Da Sant’Antonino ad oggi
Ci sono luoghi che sembrano addormentati, immobili nel tempo. Poi, improvvisamente, qualcuno riapre una porta, e da quella fessura affiora la storia. È accaduto di nuovo a Caltanissetta, grazie alle Vie dei Tesori: una tappa misteriosa, sotterranea, che ci riporta al cuore di un passato dimenticato.
Sotto il maestoso Palazzo delle Poste — oggi sede di Sicilibanca — si cela una cripta. Pochi lo sanno, eppure lì, dove un tempo sorgeva la Chiesa di Sant’Antonino, in piazza Marconi, si conserva ancora un frammento di dolore e di memoria.

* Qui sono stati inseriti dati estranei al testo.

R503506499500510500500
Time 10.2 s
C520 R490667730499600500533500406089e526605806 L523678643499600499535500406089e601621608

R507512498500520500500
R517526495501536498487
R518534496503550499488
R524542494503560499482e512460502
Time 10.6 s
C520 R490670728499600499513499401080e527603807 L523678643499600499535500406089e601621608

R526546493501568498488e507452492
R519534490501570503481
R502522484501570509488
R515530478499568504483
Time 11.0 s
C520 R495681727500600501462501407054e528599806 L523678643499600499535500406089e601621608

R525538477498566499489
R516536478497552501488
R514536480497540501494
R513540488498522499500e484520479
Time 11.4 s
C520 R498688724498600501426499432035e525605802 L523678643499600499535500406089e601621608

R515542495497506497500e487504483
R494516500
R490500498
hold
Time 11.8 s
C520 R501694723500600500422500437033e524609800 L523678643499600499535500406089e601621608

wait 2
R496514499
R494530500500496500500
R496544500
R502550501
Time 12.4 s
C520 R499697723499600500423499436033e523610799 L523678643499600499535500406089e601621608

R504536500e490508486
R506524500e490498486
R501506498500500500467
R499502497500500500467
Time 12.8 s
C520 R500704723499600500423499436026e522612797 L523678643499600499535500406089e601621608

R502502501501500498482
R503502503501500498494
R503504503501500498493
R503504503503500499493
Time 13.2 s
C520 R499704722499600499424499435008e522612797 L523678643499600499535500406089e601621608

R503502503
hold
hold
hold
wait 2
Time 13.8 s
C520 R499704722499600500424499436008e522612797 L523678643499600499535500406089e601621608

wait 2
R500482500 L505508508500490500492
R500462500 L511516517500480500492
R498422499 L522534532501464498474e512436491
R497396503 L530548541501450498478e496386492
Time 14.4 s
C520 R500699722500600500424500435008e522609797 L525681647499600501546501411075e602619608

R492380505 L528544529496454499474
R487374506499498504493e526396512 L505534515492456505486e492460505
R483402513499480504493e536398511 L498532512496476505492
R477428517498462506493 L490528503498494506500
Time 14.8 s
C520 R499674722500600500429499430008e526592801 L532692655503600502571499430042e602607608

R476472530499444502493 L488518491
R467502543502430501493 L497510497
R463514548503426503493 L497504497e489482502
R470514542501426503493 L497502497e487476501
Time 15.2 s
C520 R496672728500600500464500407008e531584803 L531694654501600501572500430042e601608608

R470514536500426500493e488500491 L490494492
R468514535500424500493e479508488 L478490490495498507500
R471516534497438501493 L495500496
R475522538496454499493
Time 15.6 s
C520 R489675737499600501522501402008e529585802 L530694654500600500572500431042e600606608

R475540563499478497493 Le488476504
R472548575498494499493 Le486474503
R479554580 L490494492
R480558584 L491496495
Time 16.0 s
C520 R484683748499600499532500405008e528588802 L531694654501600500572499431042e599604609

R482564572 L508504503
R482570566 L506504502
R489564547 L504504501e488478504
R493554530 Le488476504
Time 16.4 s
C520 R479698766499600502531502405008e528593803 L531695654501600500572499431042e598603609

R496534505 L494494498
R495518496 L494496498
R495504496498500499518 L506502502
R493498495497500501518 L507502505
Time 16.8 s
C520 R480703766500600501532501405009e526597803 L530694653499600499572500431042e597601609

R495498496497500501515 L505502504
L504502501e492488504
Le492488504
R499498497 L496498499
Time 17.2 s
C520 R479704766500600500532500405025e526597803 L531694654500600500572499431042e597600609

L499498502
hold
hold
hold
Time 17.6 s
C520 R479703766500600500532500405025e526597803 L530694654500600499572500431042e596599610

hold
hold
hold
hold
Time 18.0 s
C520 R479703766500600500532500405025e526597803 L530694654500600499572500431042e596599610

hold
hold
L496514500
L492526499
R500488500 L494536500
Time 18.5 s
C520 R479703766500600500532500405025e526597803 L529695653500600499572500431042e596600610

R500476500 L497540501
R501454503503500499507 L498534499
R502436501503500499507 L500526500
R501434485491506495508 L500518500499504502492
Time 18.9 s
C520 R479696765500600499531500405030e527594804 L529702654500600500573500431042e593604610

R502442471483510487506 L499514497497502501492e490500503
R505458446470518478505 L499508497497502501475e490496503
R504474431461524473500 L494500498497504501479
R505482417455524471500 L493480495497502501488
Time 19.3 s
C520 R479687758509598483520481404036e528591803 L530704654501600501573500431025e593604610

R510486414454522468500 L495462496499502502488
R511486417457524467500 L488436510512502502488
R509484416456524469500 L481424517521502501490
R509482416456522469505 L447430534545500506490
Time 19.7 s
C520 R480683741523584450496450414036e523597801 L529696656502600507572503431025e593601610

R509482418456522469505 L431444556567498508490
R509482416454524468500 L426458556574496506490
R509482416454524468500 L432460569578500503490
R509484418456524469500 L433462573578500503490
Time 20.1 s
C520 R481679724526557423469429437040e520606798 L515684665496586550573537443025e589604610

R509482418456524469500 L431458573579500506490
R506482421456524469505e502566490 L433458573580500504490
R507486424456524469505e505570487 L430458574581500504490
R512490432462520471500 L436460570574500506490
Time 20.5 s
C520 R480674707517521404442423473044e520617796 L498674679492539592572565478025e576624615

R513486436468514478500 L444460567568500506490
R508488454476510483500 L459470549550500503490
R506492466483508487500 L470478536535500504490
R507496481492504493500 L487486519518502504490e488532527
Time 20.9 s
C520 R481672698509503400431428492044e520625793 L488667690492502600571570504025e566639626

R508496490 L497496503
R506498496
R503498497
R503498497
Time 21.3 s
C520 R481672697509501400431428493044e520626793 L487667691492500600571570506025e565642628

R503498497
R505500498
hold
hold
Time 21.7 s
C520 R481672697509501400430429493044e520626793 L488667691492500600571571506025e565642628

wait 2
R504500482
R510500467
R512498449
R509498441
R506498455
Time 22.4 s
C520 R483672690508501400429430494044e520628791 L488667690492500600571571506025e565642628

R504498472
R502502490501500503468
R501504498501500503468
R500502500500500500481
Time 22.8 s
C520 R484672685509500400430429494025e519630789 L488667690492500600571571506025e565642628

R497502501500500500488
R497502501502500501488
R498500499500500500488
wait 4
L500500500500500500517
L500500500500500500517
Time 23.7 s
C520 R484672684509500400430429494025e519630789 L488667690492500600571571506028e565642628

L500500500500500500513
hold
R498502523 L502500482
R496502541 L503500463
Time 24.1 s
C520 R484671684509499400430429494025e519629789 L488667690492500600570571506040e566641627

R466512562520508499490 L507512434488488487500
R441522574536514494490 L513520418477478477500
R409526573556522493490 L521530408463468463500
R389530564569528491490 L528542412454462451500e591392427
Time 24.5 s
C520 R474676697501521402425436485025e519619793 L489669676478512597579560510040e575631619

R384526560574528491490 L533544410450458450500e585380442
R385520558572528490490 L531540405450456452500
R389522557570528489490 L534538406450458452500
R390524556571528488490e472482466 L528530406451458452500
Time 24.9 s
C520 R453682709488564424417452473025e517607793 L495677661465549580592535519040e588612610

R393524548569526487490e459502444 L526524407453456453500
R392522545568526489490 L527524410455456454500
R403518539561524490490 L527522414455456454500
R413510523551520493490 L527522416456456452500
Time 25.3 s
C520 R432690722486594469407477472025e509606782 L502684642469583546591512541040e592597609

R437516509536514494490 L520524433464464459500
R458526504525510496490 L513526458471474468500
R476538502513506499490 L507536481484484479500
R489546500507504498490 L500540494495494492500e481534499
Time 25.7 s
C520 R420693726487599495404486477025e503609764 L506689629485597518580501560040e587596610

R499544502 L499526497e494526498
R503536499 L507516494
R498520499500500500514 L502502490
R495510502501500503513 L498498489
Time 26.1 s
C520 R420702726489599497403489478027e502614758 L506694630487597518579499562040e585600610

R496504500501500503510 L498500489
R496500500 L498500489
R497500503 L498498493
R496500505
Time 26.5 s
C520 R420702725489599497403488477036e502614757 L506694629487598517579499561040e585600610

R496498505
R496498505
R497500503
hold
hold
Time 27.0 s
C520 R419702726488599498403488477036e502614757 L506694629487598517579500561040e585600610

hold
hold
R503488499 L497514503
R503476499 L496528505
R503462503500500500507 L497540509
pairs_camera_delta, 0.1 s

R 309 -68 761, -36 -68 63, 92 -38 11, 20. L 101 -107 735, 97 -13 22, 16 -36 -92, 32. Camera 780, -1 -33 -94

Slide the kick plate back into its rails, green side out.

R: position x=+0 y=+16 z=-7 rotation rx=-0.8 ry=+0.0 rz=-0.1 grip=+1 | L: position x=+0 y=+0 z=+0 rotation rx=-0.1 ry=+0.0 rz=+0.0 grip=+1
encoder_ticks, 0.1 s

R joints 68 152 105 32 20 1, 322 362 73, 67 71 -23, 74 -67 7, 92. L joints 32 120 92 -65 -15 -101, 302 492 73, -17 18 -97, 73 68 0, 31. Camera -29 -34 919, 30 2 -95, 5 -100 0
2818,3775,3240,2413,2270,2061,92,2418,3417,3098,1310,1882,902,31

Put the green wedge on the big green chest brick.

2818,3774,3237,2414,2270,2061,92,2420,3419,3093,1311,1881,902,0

Durante i lavori di restauro del 2009, affiorò una cisterna colma di ossa: resti di 51 uomini, 35 donne e decine di altri scheletri non identificati. Era come se la città avesse voluto svelarci un segreto. Quelle ossa raccontavano una storia antica e terribile: quella dell’epidemia di colera del 1837. La chiesa di Sant’Antonino, allora, divenne rifugio per i moribondi. Chi arrivava, spesso non ne usciva. E quando il contagio non lasciò più scampo, i corpi vennero sepolti in una fossa comune, lì dove oggi si alza la banca.
Accanto ai resti umani, bottoni, crocette, cocci di terracotta, frammenti di lino. E persino corde intrecciate di canapa, forse usate per calare i cadaveri nell’ossario. Tracce minuscole, eppure potenti. Un incontro diretto con 151 nisseni di allora, che il tempo aveva sepolto nel silenzio.
Oggi quel silenzio si riapre al racconto. Ad accoglierci, le ragazze del Rapisardi–Da Vinci: preparate, appassionate, sorridenti. Sono loro le custodi di questo passaggio tra storia e mistero, tra il visibile e l’invisibile.
E se i sotterranei custodiscono le ombre della memoria, i piani superiori risplendono di luce e colore. Qui, il palermitano Gino Morici, artista raffinato e sui generis, ha lasciato sulle pareti del palazzo — costruito nel 1931 e inaugurato nel 1934 — affreschi e tele che raccontano la storia della comunicazione e un’intensa allegoria dell’Italia. Un mondo di figure, simboli e schizzi che trasforma l’edificio in un museo nascosto, un ponte tra arte e memoria civile.
Ma la storia inizia molto prima del palazzo che oggi conosciamo. Qui, nel settembre del 1637, sorse la Chiesa di Sant’Antonino, con l’annesso convento dei frati minori riformati, in quella che allora era l’antica contrada del Canalicchio. Modesta, francescana, dedicata al santo che dal 1639 divenne patrono minore della città.
Nel tempo, la chiesa subì restauri, come quello del 1802. La città cambiava: l’apertura della strada di Sant’Antonino, oggi via Crispi, ne modificò l’aspetto e ne isolò l’ingresso con una grande scalinata circolare. Davanti sorgeva una fontana, poi scomparsa con la nascita di piazza Indipendenza, cuore del mercato cittadino. Col passare dei secoli, la chiesa divenne ospizio, poi caserma e infine deposito militare, finché — nel secondo decennio del Novecento — fu demolita per lasciare spazio al nuovo Palazzo delle Poste, progettato dall’ingegnere G. Lombardo
Così, il luogo che un tempo fu chiesa, poi convento, caserma, ufficio postale e ora banca, continua a vivere. Perché i luoghi, come le persone, non muoiono mai davvero: cambiano volto, ma non perdono la loro anima. E in quel luogo ben preciso, Caltanissetta conserva ancora il battito antico della sua storia.